Sporadic fighting continues along their international border – which has yet to be formally demarcated by a bilateral agreement.
Despite a 2020 armistice brokered by Moscow, there is still no formal peace agreement. A power vacuum in Armenia has not helped progress – Prime Minister Nikol Pahinyan won snap elections in June but is only now finishing assembling a new cabinet.
“Aliyev is now able to go after people he could not afford to touch before because of the war,” one regional diplomat said.
ONE AMONG A LONG LIST OF THOSE ROUNDED UP
As evidence of this, Salimov will have good company in detention-one of many who have crossed a new red line.
Rasim Mammadov, who led his steel company for more than 12 years, was detained in December 2020 after an official audit of the firm.
After four months of pre-detention, he was officially charged in March 2021 by the State Security Service (SGB) under Articles 308.2 (exceeding official powers, resulting in significant damage), 178.3.2 (fraud, causing significant damage) and 179.4 (misappropriation and embezzlement, causing damage on an especially large scale) of the Criminal Code of Azerbaijan.
“Mammadov embezzled 13.2 million (₼) manats ($7.8 million) — from sales proceeds, and also caused damage to the company to the amount of 42 million manats,” the State Security Service said in a statement.
Jailed steel boss Mammadov was seen as a key patron of purged éminence grise Ramiz Mehdiyev. Mehdiyev threw his weight around in many, if not most, decisions.
But in October 2019, the so-called Conseliergo’s 24-year spree ground to a halt.

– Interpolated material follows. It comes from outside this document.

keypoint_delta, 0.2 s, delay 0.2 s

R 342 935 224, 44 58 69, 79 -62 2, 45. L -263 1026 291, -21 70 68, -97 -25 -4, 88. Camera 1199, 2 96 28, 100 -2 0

Mehdiyev was removed and relegated to the harmless post of President of the National Academy of Sciences, a job with academic cachet, though far from his former position influencing the affairs of state.
It was a post that seemed almost designed to save the octogenarian from a worse fate caused by further self-inflicted wounds.
Mehdiyev was known to hand out appointments to key positions according to a “clan” or kinship principle, a delicate balance of power.
However, tolerance with this approach seems to have come to come to an end.
Others arrested in recent months have been two former top officials from the country’s main security body on charges of bribe-taking.
Several officials from Baku city’s Executive Committee were also charged with exceeding powers or illegal activity, as were several other regional officials.